One special difficulty for psychiatrists trying to relate to the psychotic is what information theory defines as the signal-to-noise ratio. Mad monologues are filled with random noise; exceptional skill is needed to distinguish between valid signals and meaningless interference. It might make life easier for everyone if shrinks were seen as telephone engineers of the psyche. Ever since Freud, mind doctoring has been trying to present itself as a science, but the role confusion has always pulled patients in both directions. It’s never clear when we settle on the couch or across the desk whether we have put ourselves in the hands of experts or sages. It seems more than likely that doctors have the same problem defining themselves.
Laing was undoubtedly a divided man; a charismatic ill at ease with his own intellect. It often looks as if each part went its own separate way, and his own puzzlement, as well as that of his onlookers, is understandable.

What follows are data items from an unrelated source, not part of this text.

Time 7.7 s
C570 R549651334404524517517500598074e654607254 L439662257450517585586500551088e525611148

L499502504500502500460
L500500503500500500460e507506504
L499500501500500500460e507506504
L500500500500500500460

Adrian Laing tells the story of his father on a speaking tour of the States in the early Seventies, when doctors in Chicago asked him to examine a young woman who was diagnosed as schizophrenic. She was silent, naked and had done nothing for months but rock back and forth. Laing, the charismatic, stripped off all his clothes and sat with her, rocking in time to her rhythm. After twenty minutes she started talking to Laing and the doctors were stunned. ‘Did it never occur to you to do that?’ Laing asked afterwards. Even if it had occurred to the Chicago mind-doctors to get naked and rock the young woman back to health, they might have wondered where they were to find the time and resources to deal with all their other patients. We aren’t told what exactly the young woman said when she finally spoke. Maybe something like ‘Get your sodding clothes on. I’m the madwoman and you’re the doctor, Doctor.’ Laing continued on to San Diego after performing his Attenborough-among-the-wild-things number; he’d done his stuff. It was a personally creative moment, perhaps, but not a very serviceable one for the development of psychiatry.